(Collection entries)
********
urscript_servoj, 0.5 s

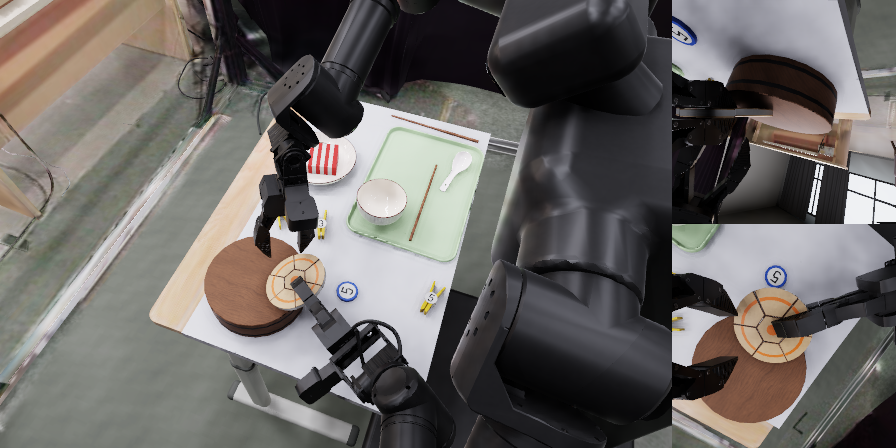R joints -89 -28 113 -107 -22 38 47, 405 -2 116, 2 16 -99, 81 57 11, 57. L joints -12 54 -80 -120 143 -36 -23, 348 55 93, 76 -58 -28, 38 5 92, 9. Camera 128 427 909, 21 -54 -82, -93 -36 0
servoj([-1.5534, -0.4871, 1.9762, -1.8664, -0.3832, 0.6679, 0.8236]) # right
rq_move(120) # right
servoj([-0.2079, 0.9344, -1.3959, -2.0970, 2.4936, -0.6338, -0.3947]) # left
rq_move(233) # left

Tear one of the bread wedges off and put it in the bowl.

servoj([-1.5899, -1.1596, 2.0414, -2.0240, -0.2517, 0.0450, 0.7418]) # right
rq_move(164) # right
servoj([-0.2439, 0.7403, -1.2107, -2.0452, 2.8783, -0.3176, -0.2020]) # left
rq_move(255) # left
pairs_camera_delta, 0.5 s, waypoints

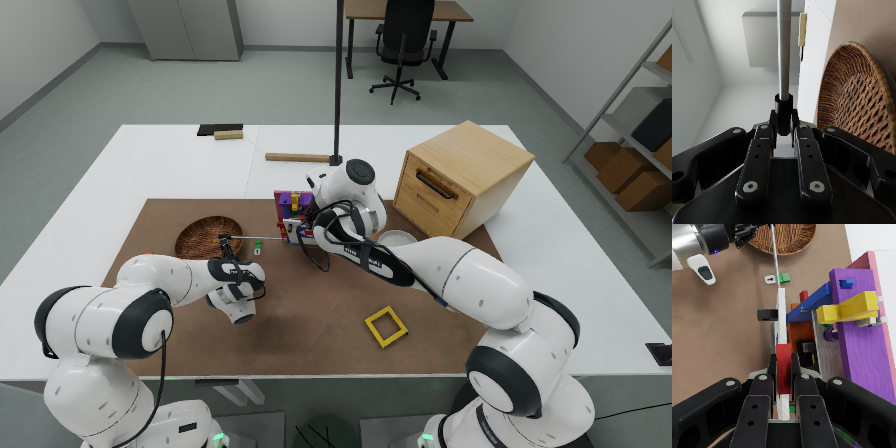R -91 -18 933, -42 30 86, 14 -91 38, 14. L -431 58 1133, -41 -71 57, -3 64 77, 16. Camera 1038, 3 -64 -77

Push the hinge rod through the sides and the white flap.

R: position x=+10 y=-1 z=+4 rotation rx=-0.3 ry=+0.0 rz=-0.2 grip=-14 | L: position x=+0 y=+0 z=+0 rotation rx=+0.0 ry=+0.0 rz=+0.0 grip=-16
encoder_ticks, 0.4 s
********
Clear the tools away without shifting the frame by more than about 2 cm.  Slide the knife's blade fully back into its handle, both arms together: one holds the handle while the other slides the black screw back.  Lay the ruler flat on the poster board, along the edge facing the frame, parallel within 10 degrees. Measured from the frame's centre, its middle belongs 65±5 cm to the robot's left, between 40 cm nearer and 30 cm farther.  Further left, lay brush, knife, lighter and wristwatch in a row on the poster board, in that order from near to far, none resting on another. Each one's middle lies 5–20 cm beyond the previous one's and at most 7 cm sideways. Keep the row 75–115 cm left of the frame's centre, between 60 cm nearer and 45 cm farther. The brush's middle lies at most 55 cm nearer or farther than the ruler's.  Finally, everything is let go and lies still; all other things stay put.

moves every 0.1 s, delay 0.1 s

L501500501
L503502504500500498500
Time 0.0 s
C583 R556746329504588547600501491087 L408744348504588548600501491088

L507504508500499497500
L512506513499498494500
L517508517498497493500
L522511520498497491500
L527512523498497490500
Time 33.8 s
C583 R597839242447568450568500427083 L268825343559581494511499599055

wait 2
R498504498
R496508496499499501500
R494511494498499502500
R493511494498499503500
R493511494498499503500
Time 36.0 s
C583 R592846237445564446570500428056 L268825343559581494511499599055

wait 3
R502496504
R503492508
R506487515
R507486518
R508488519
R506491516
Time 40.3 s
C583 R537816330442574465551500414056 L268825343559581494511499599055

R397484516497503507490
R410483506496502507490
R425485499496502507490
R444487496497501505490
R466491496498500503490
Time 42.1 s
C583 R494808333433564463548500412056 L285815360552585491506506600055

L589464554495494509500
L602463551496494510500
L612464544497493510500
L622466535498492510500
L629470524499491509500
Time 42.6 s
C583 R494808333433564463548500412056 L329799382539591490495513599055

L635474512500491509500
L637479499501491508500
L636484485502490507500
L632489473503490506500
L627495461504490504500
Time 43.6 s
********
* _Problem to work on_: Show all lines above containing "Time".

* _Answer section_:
Time 0.0 s
Time 33.8 s
Time 36.0 s
Time 40.3 s
Time 42.1 s
Time 42.6 s
Time 43.6 s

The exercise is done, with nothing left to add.